Nicéphore Soglo :La Nation était en danger parce que c’est le peuple qui doit choisir. J’ai eu le sentiment que notre régime allait dans le mûr à cause des scandales dont vous avez connaissance et que le Parti communiste du Dahomey en a fait une liste exhaustive récemment dans 2 publications d’articles de bonnes qualités. Non seulement il y a violation des droits de l’homme, mais l’économie est gangrenée par la corruption avec le triste épisode de Icc-Services où il y a la bagatelle de 156 milliards de FCfa auquel il faut ajouter le travail fait par Koupaki 211 milliards 500 millions de FCfa. Tout le monde s’en souvient. Je reviens de l’intérieur du pays, il n’y a pas d’eau potable à Abomey, Djidja, Agbagnizoun. Il n’y a pas d’énergie. Voilà la déconfiture sur l’économie. Je ne peux pas être là en tant qu’ancien chef d’Etat et être spectateur. Cela ne s’expliquerait pas. Je suis intervenu parce que la Nation est en danger. L’acte a le soutien de soulagement que tout le monde porte. En définitive, on l’a fait et nous sommes capables de le faire. Devant une affaire aussi grave, il fallait agir. Les chefs d’Etat me téléphonaient et me disaient : « vous les francophones on vous connaît. Vous êtes la honte de l’Afrique. Vous étiez incapables de gagner la guerre de libération que les gens ont gagnée partout ». Je leur ai répondu de ne pas nous juger trop habilement. Il y a une nouvelle génération de nationalistes. A propos, je voudrais rendre un hommage à Galiou qui a fait un travail formidable.
Au Chant d’oiseau, je voulais montrer un peu comme on l’avait fait avant la conférence nationale qu’il y ait un débat pour entendre tous les candidats. J’ai envoyé des invitations à tout le monde sans exception, même au chef de l’Etat, parce que c’était une occasion pour mettre tout à plat. Malheureusement, à ma grande déception, ceux que j’attendais ne se sont pas présentés. A cette occasion, nous avons apporté des preuves indiscutables que la Françafrique était encore à l’œuvre et qu’on voulait mystifier le peuple béninois.

Le ministre Soglo était intervenu sur Bbc pour expliquer votre légitimité à intervenir dans le débat public. Il a aussi fait cas des raisons de votre position commune sur la Françafrique. En quoi, la Françafrique est-elle un danger pour notre pays ?

Je suis fier du peuple béninois. Tout le monde sait le travail à faire. Après l’écroulement du mûr de Berlin, tout le monde sait ce qu’a été le grand mouvement de démocratisation du développement avec des règles précises. Le continent qui a subit 4 siècles de Traite négrière. Et comme le dit Dubois, « Au président Dieudonné Soglo qui, par son action et son exemple reste une source d’unité et du baliseur de la route de l’avenir, pour lui dire mes vœux, mon amitié et ma reconnaissance ». Il faut donc que je sois digne. C’est la raison pour laquelle je suis descendu dans l’arène. Je crois que là où il est, il doit être fier de moi.
Je crois au peuple béninois surtout après cette élection après les informations qu’il faut lui apporter en temps réel. Et c’est ce que nous avons fait. Les gens parlaient de K.o au 1er tour. J’ai dit non. Si nous sommes là, surtout que j’ai reçu pratiquement tous les acteurs, il n’aura pas lieu. J’ai reçu le jeune Zinsou à qui j’ai parlé comme on parle à un fils. Je lui ai demandé ce qu’il allait faire dans cette galère.

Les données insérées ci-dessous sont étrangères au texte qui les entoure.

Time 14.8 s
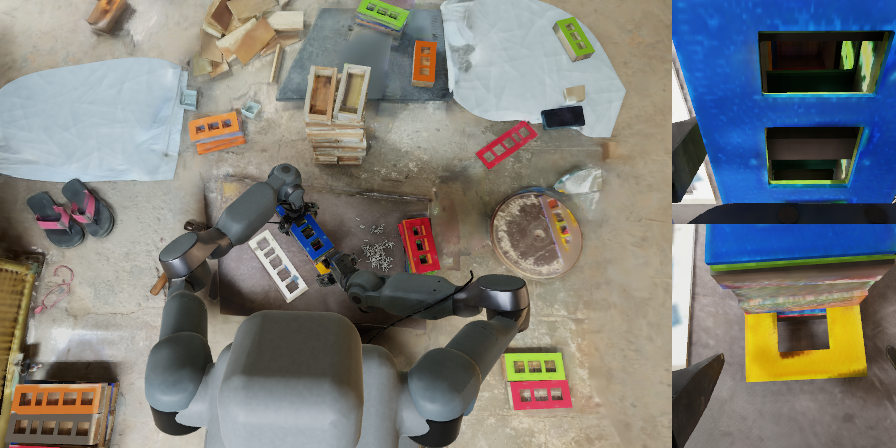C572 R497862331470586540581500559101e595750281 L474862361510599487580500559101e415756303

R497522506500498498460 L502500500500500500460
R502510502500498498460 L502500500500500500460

Avez-vous un mot à l’endroit des militants de la Renaissance du Bénin ?

Je les remercie, parce qu’ils ont suivi à la lettre ce que moi-même et Rosine qui est la présidente-fondatrice avons dit. Que ce soit à Novotel comme au siège de la Rb et à Goho, les militants buvaient du métier. On n’avait aucune crainte. Talon lui-même ne m’a pas dit on te remercie. Tu as fait déjà 50% du travail. Idem pour Ajavon. Evidemment, peut-être qu’avec le temps. Ils ont oublié.

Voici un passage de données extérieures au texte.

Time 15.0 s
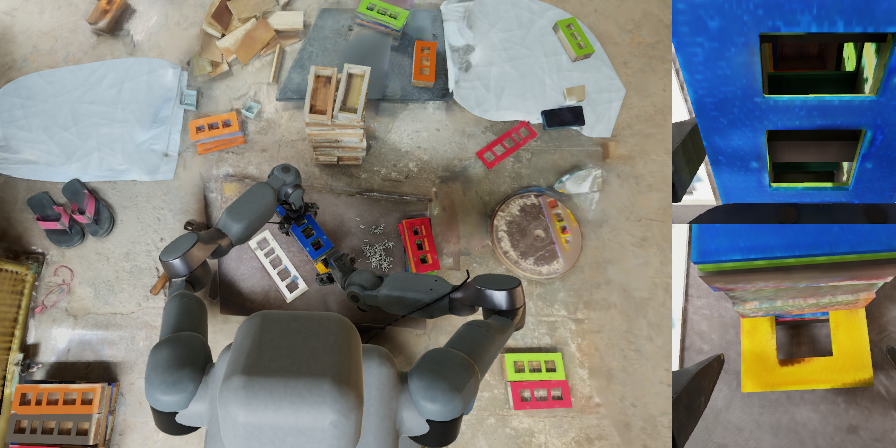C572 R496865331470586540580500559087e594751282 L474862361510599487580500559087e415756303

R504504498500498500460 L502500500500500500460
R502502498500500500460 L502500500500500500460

Un conseil à donner au nouveau président Patrice Talon

Quand on devient président, on est très jaloux de ses prérogatives. C’est à lui de se mettre au-dessus de la mêlée. Je voudrais le féliciter pour sa ténacité. Il a parlé de la dette intérieure, c’est vrai. Je crois qu’il y a des organismes qualifiés pour ce job-là. C’est là où j’ai travaillé. Le Fonds monétaire international (Fmi) est capable de lui présenter quelque chose que personne au monde ne pourra mieux prendre en comptes.